Of course, more apps!

I enjoyed Chris Dannen’s blog on the topic today.

Too Many Social Network Updates? Two Tools for Filtering the Nobodies – Article: Fast Company -

The problem: these apps work. Often too well–the basin is overflowing.

When I look at my Facebook News Feed, Google Talk list and my Twitter client, here’s what I see: old friends, workmates, acquaintances, and then, in a much smaller group, real friends. In an article this week entitled, “What’s a Friend Worth?” BusinessWeek writer John Byrne went straight to the source–Facebook HQ in Palo Alto–to figure out just how many real friends a given Facebook user actually has in his or her network.

via Too Many Social Network Updates? Two Tools for Filtering the Nobodies | TechWatch | Fast Company.

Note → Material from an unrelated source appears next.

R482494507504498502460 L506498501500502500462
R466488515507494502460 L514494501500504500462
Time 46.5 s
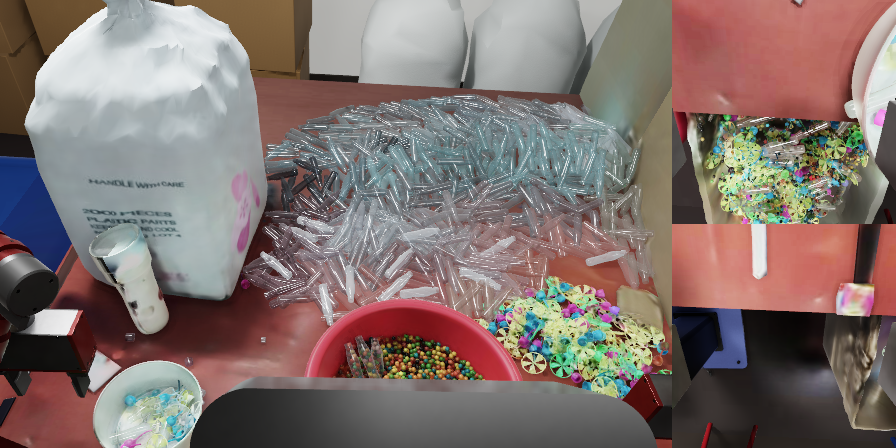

Chris, mentioned two new tools PeopleBrowsr and Zensify.  I ultimately have another old post I plan to update that talks about Facebook and the need for both work, friends, family, and social streams.  Add some privacy controls and make groups a standard element that might cross a major stream group and you might begin to mimick the complexity of real life early social interactions.

We are getting there… but there’s got to be a way to filter and purge the firneds that didn’t quite make it into that long term social pals short list.  After all, there’s only 24 hours in a day.